Solutions

The starting solution can be found here.

The final solution can be found here.

Overview

Now that we’ve created our DNS Server we can create our own DNS Agent, also leveraging miekg/dns, to communicate with it.

What We’ll Create

  • DNS Agent (internals/dns/agent_dns.go)

DNS Agent

Let’s create a new file in internals/dns/agent_dns.go. We’ll first create our DNS Agent struct and associated constructor.

// DNSAgent implements the Agent interface for DNS
type DNSAgent struct {
	serverAddr string
	client     *dns.Client
}

// NewDNSAgent creates a new DNS client
func NewDNSAgent(serverAddr string) *DNSAgent {
	return &DNSAgent{
		serverAddr: serverAddr,
		client:     new(dns.Client),
	}
}

Send()

Then, to satisfy our Agent interface, we need to implement our Send() method.

// Send implements Agent.Send for DNS
func (c *DNSAgent) Send(ctx context.Context) ([]byte, error) {
	// Create DNS query message
	m := new(dns.Msg)

	// For now, we'll query for a fixed domain
	domain := "www.thisdoesnotexist.com."
	m.SetQuestion(domain, dns.TypeA)
	log.Printf("Sending DNS query for: %s", domain)

	// Send query
	r, _, err := c.client.Exchange(m, c.serverAddr)
	if err != nil {
		return nil, fmt.Errorf("DNS exchange failed: %w", err)
	}

	// Check if we got an answer
	if len(r.Answer) == 0 {
		return nil, fmt.Errorf("no answer received")
	}

	// Extract the first A record
	for _, ans := range r.Answer {
		if a, ok := ans.(*dns.A); ok {
			// Return the IP address as string
			ipStr := a.A.String()
			log.Printf("Received DNS response: %s -> %s", domain, ipStr)
			return []byte(ipStr), nil
		}
	}

	return nil, fmt.Errorf("no A record in response")
}

We can see this time we start the same as with the DNS Server - by creating a dns.Msg. Note that when we create it it’s a request by default. That’s why with our server we had to manually set it to reply, whereas here we don’t have to set anything.

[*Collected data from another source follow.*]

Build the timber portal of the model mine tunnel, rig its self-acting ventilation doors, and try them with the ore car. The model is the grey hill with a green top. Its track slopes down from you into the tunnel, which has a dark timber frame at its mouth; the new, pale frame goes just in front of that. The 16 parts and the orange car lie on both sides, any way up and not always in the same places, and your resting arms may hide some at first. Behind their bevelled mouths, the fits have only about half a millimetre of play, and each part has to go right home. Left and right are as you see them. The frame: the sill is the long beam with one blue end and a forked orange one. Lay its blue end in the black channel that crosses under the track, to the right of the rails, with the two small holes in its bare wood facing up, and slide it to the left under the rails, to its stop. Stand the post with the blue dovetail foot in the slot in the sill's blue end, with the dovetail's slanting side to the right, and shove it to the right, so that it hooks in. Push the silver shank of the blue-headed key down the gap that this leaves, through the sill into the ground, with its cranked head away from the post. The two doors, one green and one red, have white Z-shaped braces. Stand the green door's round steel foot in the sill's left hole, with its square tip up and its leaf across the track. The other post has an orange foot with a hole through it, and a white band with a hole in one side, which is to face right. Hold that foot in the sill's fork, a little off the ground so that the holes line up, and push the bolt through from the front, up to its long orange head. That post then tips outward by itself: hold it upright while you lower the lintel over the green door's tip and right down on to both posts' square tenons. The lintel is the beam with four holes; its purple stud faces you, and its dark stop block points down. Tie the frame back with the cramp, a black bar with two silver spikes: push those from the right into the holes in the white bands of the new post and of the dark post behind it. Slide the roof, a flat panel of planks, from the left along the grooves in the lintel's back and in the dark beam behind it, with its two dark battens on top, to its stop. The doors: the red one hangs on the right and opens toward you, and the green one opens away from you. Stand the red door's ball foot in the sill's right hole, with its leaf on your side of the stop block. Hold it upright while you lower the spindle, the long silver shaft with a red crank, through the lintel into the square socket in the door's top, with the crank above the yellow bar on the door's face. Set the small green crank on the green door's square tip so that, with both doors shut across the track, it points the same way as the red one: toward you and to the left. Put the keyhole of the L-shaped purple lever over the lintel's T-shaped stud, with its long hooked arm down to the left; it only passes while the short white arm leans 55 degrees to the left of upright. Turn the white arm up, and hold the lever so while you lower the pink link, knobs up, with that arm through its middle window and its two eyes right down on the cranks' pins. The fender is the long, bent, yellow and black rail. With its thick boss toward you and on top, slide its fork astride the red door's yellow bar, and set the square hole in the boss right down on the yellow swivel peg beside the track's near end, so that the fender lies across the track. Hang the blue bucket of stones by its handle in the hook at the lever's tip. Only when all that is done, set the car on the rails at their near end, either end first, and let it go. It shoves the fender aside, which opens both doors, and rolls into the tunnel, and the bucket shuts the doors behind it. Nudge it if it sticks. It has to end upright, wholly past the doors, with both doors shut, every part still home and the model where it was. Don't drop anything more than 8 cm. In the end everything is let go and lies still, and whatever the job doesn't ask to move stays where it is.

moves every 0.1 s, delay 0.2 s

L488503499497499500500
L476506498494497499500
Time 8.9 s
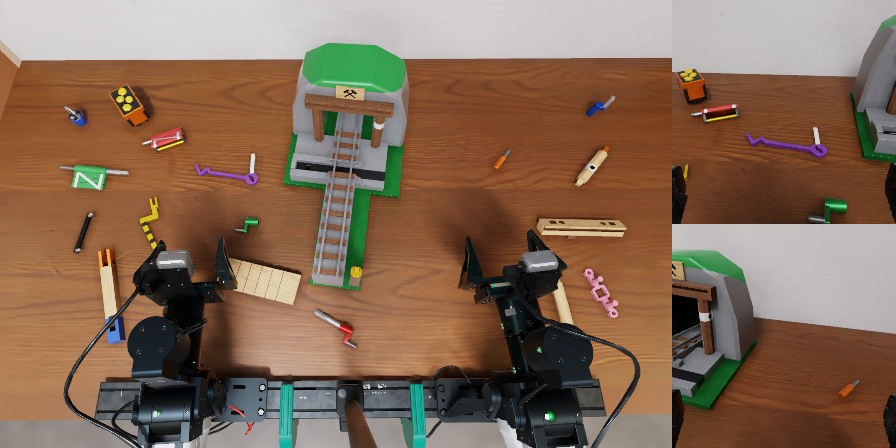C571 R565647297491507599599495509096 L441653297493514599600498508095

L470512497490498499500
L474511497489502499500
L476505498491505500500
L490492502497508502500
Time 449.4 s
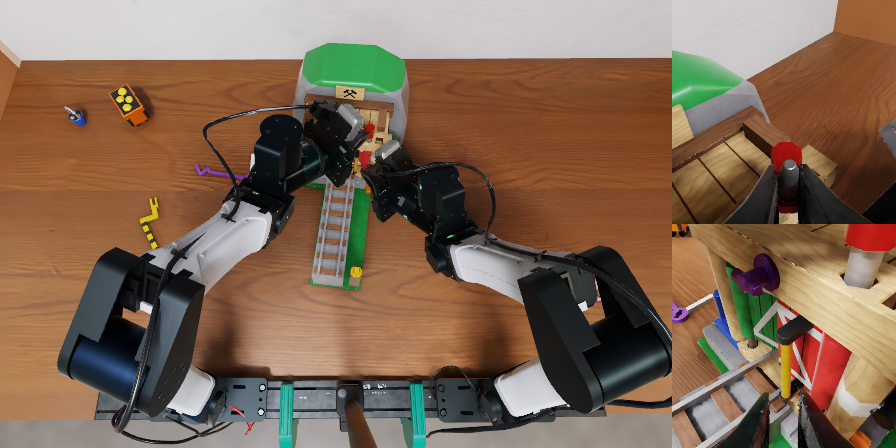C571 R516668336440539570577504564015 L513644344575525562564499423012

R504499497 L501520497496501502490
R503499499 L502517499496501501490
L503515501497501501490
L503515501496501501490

We set all the required values, including domain hardcoded here to "www.thisdoesnotexist.com.". As already stated, this can be anything for now - our server has no conditional logic predicated on the actual value.

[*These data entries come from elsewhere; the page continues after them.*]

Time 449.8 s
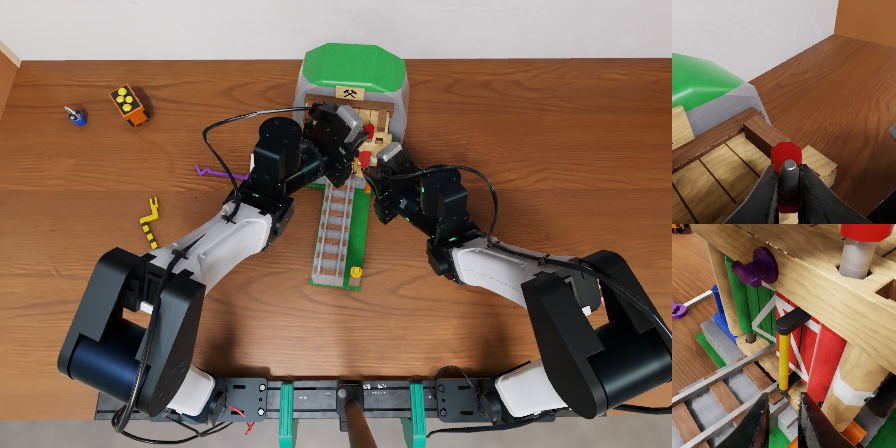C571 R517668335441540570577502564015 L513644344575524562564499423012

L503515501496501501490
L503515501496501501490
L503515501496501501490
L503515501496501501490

We then send the request with Exchange(), and process the response contained in r.Answer.

Update Agent Factory Function

Now we can make the final update to our factory function:

// NewAgent creates a new communicator based on the protocol
func NewAgent(cfg *config.Config) (Agent, error) {
	switch cfg.Protocol {
	case "https":
		return https.NewHTTPSAgent(cfg.ServerAddr), nil
	case "dns":
		return dns.NewDNSAgent(cfg.ServerAddr), nil
	default:
		return nil, fmt.Errorf("unsupported protocol: %v", cfg.Protocol)
	}
}

Temp Change to Agent’s main

Since our Agent’s main currently leverages the runloop, which cannot yet handle DNS responses, we need to temporarily comment out the code associated with the runloop and add temporary code for an once-off send with comm.Send(ctx) in order to test our DNS agent:

// Create context for cancellation
	ctx, cancel := context.WithCancel(context.Background())
	defer cancel()

	comm.Send(ctx)

	// Start run loop in goroutine
	//go func() {
	//	log.Printf("Starting %s client run loop", cfg.Protocol)
	//	log.Printf("Delay: %v, Jitter: %d%%", cfg.Timing.Delay.Duration, cfg.Timing.Jitter)
	//
	//	if err := runloop.RunLoop(ctx, comm, cfg.Timing.Delay.Duration, cfg.Timing.Jitter); err != nil {
	//		log.Printf("Run loop error: %v", err)
	//	}
	//}()

	// Wait for interrupt signal
	sigChan := make(chan os.Signal, 1)
	signal.Notify(sigChan, os.Interrupt)
	<-sigChan

Don’t worry about the fact that we’re not handling the return error from Send() - this is just a temporary test.

Test

First start the server with go run ./cmd/server, we can then run our agent and it will send a single request, and process the response.

❯ go run ./cmd/agent
2025/08/11 17:14:55 Sending DNS query for: www.thisdoesnotexist.com.
2025/08/11 17:14:55 Received DNS response: www.thisdoesnotexist.com. -> 42.42.42.42
^C2025/08/11 17:15:01 Shutting down client...

Here we can indeed see 42.42.42.42 printed to terminal - the indication to not change the underlying communication protocol.